I will choke him in his boasts. While his throat is inflamed with his own vanity I will lay my hand upon his, and murder him in the sight of heaven. Providence is a large term. It is not a government of fits and starts and spasms that are unrelated to one another; it is righteous, solemn, tranquil,—yea, tranquil though the detail, the immediate phenomena may be associated with tumult and riot and wantonness; within the whole action there is a zone of calm. We are not to misunderstand the clouds, though they be laden with snow. Where are they but in God's hand? Beyond them the moon shines nightly without a flutter, and the sun holds his court all day without dread of the interruption of his sovereignty. All that may be within the eye-line is full of darkness, and tumult, and trouble; we are filled with distress because of what we see, but then we only see that which is as a handful of a very small space. All the tranquillities of the universe are undisturbed by the little thunder that roars and vibrates in the lower atmospheres. So is it with the purpose of God. Assyria shall be used to an end; he shall accomplish that end; but for his pride he shall be punished. All self-idolatry is punishment; all presumption comes to a bad end. Assyria said, "By the strength of my hand I have done it," and God shall prove that it was otherwise, that his poor little fist did nothing in the matter but as it was directed by the palm of omnipotence. Assyria said, "I am prudent," and God will turn his prudence to shame and confusion, for the whole scheme was not planned by his military wit; it was all laid out by him whose artillery is the starry heavens, and whose resources are his own infinity.

Then Assyria makes a figure. The metaphor is to be found in the following verse (Isaiah 10:14)—

"And my hand hath found as a nest the riches of the people: and as one gathereth eggs that are left, have I gathered all the earth; and there was none that moved the wing, or opened the mouth, or peeped."
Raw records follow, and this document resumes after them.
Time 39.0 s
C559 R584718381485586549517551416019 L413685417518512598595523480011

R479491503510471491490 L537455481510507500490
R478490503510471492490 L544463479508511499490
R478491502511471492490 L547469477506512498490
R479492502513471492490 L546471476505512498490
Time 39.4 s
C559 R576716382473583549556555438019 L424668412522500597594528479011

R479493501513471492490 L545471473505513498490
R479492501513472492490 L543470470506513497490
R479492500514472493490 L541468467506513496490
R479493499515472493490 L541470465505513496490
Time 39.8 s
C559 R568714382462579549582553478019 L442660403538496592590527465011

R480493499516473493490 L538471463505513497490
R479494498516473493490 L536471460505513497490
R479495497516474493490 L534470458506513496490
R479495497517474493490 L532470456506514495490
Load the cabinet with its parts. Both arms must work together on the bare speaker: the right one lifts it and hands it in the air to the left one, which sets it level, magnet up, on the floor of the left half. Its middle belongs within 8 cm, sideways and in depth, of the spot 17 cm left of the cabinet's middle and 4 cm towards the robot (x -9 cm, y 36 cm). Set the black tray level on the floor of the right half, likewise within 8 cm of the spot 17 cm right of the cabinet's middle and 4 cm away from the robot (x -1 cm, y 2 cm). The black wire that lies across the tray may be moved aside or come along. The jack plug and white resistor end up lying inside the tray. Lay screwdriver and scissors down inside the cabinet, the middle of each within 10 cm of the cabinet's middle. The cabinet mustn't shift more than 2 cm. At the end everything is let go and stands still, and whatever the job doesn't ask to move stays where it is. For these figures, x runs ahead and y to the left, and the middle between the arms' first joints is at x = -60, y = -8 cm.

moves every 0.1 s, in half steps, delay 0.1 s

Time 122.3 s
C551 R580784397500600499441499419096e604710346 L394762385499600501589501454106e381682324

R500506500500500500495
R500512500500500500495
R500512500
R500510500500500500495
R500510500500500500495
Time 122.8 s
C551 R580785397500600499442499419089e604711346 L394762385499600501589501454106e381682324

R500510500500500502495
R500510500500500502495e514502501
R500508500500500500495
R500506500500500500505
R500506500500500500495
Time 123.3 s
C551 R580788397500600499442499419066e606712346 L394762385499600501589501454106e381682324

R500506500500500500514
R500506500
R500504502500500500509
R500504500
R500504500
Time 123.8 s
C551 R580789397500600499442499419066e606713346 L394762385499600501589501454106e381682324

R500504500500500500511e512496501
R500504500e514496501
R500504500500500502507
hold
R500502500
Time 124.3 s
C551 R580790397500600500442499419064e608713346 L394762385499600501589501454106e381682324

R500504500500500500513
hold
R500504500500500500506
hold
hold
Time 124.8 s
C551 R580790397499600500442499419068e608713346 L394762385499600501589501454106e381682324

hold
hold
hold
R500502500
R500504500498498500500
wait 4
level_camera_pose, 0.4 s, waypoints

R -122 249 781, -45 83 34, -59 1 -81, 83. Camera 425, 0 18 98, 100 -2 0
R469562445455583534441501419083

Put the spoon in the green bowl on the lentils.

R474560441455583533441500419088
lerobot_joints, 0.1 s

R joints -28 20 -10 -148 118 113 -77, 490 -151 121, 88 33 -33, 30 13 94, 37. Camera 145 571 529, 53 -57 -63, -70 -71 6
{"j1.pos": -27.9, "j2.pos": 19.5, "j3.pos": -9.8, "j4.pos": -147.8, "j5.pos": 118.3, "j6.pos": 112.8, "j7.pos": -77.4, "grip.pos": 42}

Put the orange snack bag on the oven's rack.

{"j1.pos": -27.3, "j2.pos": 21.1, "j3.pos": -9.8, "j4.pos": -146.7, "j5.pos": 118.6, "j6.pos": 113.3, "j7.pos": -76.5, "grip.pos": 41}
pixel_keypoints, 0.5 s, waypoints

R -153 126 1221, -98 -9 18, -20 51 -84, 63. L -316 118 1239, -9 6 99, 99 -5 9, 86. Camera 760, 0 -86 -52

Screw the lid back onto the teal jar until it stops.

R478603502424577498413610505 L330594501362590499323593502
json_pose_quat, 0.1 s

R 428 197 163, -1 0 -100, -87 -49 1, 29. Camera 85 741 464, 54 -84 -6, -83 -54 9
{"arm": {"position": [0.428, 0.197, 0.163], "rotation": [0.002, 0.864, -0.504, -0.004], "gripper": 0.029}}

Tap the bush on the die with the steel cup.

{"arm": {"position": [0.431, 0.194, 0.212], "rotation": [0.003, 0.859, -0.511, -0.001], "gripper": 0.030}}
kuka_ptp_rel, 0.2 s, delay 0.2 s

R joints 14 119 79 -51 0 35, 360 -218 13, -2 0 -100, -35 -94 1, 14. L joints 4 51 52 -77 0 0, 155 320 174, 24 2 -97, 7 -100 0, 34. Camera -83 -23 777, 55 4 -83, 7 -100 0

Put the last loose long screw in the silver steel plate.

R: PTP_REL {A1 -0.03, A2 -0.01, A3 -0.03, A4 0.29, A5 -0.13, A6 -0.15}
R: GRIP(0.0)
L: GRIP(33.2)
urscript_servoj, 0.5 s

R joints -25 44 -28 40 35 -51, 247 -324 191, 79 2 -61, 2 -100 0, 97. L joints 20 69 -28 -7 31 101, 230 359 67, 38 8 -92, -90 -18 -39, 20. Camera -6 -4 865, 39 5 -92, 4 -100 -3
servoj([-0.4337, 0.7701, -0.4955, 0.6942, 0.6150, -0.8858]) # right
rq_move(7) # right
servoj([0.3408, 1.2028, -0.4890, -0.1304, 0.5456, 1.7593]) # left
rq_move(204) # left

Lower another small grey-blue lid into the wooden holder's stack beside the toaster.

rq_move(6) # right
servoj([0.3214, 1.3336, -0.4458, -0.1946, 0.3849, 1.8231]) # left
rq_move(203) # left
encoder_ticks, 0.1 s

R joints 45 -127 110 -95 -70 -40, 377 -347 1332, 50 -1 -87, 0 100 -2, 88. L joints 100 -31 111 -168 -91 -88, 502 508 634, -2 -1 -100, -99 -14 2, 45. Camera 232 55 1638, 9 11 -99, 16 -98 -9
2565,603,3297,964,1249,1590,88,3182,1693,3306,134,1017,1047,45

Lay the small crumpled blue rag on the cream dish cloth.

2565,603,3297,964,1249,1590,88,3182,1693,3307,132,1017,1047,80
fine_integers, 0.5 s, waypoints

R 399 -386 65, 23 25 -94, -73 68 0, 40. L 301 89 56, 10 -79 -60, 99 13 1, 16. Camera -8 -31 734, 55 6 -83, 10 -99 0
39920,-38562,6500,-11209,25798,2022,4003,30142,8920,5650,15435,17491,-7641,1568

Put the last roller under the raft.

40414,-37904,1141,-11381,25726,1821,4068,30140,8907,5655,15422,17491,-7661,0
So Assyria represents himself as a gigantic fowler who had gone out and captured all the feathered tribes, and not one of them rebelled against his well-laid schemes. The image is graphic; the vanity of Assyria has made him for a moment poetical. How otherwise could the pagan mind think? When a man has both hands full, what else can he say but that he is rich? If all his schemes prosper, how other can he lay down on his own couch at night than as a prudent man? When not a line of his policy has failed, is he not at liberty to say, None moved the wing, or opened the mouth, or peeped; I seemed to fasten all the birds like the eye of a basilisk; they all gave themselves up to me: behold, how great I am, and how my wonder eclipses the sun? The pagan mind must talk so, because it has no worthy centre; it does not calculate by the right standard or regulate by the one meridian; it can see no farther than itself: itself is its universe. Only when right conceptions of a religious kind enter the mind does the mind look round for deepest causes, and wonder, and pray, and say, Would God I could find out the reality of this case! things come too easily to me: surely God must be using me for some purpose I cannot understand; why do these eagles fall into my hand? how large they are and strong, with wings that were made to darken the sun; why do I capture them so easily? why does my business prosper more than my neighbour's? he complains, and I proceed, adding store to store; other men devise plans, and they come to nothing; my policy always blossoms and fructifies, and comes back upon me a hundredfold: how is this? surely God is using me to an end, and I cannot tell what it is. O God, make me humble, calm, watchful; I do not wholly like this; I would there were more resistance to me; the very facility of my progress through a land of rock and mountain and darkness makes me feel that I am being impelled or lured, rather than walking by my voluntary motion and determination. This would be sacred talk, speech of salt; a sacrifice of the tongue acceptable unto God.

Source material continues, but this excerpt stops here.